What's the most cost-effective alternative to Paperspace? I had a nightmarish experience with them last week after my account got locked up twice when I was training a model with a 1.5 GB dataset that somewhere contained the string "Minecraft Server".
When I experimented with Stable Diffusion and ROCM (amd card), i had to do similar but with pythorch-rocm. and when I was doing a CPU only, did `pytorch-cpu`. So maybe your attempt didn't use the GPUs at all, because 12 mins is about what I had on a CPU for inference on other models of similar size.
The error message implies that the compiled default libraries on the M1 don't support the model format, even though it works fine in Paperspace.
The argument `trust_remote_code` is to be used with Auto classes. It has no effect here and is ignored.
Traceback (most recent call last):
File "/Users/fragmede/projects/llm/dolly/foo.py", line 5, in <module>
instruct_pipeline = pipeline(
^^^^^^^^^
File "/Library/Frameworks/Python.framework/Versions/3.11/lib/python3.11/site-packages/transformers/pipelines/__init__.py", line 776, in pipeline
framework, model = infer_framework_load_model(
^^^^^^^^^^^^^^^^^^^^^^^^^^^
File "/Library/Frameworks/Python.framework/Versions/3.11/lib/python3.11/site-packages/transformers/pipelines/base.py", line 271, in infer_framework_load_model
raise ValueError(f"Could not load model {model} with any of the following classes: {class_tuple}.")
ValueError: Could not load model databricks/dolly-v2-12b with any of the following classes: (<class 'transformers.models.auto.modeling_auto.AutoModelForCausalLM'>, <class 'transformers.models.gpt_neox.modeling_gpt_neox.GPTNeoXForCausalLM'>).
No worries, it happens. I will admit the way I answered wasn't clear that I was referring to the linked page and not the question in the post. All good.
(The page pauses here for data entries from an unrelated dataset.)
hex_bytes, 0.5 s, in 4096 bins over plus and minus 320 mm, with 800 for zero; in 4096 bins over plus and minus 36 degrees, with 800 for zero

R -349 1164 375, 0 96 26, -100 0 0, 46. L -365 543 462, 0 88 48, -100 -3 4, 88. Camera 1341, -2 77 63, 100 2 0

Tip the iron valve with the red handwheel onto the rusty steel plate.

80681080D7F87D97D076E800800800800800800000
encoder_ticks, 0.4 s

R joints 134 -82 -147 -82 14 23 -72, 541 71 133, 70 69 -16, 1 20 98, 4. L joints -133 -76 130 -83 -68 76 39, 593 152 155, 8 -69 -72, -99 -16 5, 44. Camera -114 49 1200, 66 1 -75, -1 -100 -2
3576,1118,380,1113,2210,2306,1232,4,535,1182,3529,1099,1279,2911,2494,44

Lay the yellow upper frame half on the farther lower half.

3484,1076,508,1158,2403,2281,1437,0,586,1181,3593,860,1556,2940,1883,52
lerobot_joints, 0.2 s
I attempted using the Transformers library but failed. Not sure, might be a VRAM issue; I'm going to try on my far beefier personal MacBook Pro later tonight.
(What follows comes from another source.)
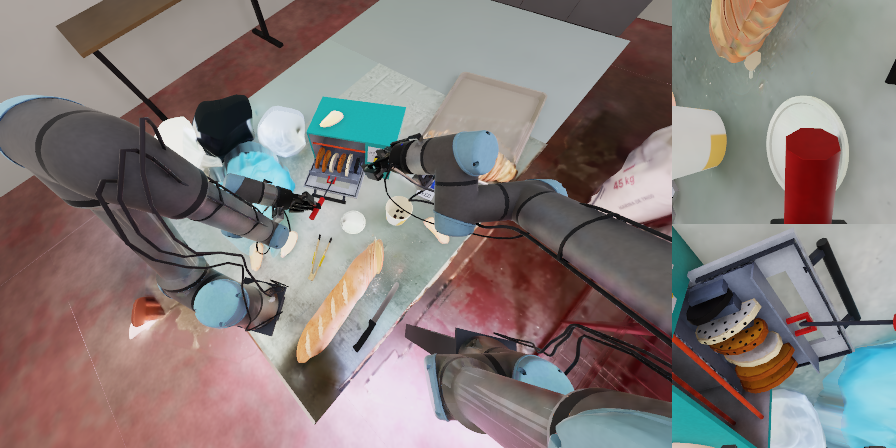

How much ram is likely needed on an apple arm for models like this? And for general use, 64, 96, 128? Trying to decide how large I should go for a new laptop.
I very recently purchased a MacBook Pro (M1 Max) with 64GB of ram. I haven't experimented that much, but I was able to run inference using the 65B parameter Llama model with quantized weights at a speed that was reasonably usable (maybe a touch slower than ChatGPT with GPT-4).
I haven't attempted to use the 65B model with non-quantized weights, but the smaller models work that way, if slowly. With 96GB of ram -- the upper limit of a MacBook Pro -- you might be able to use even larger models, but I think you'd hit the limits of useful performance before that point.
I should note that it can be a bit tricky getting things to work using the Mac's GPU. I couldn't get Dolly 6B to run on my work MBP, which theoretically should have enough ram, though I still want to try it on my personal laptop.
I see refurbished m1 2tb/128gb for $4700, looks like similar price for an m2 with same storage/ram with my corp discount (20cpu/48gpu). This is a tough decision.
AFAIK current models can run even with 64GB, but I would assume that we will very likely have bigger models very soon so I guess the answer is as much as you can afford
The next question is m1 or m2, and the impact of the various number of gpu units between pro, max, ultra skews. I'm really tempted to buy a "refurbished m1 studio" with 128gb because I think the ram is the key. Have not seen any benchmarks with diff # of gpus/aka diff skews.
it runs slightly slower on the GPU than under llama.cpp but uses much less power doing so
I would guess the slowness is due to immaturity of the PyTorch MPS backend, the asitop graphs show it doing a bunch of cpu along with the gpu, so it might be inefficiently falling back to cpu for some ops and swapping layers back and forth (I have no idea, just guessing)
Anyone managed to run it on an M1/M2 Mac yet?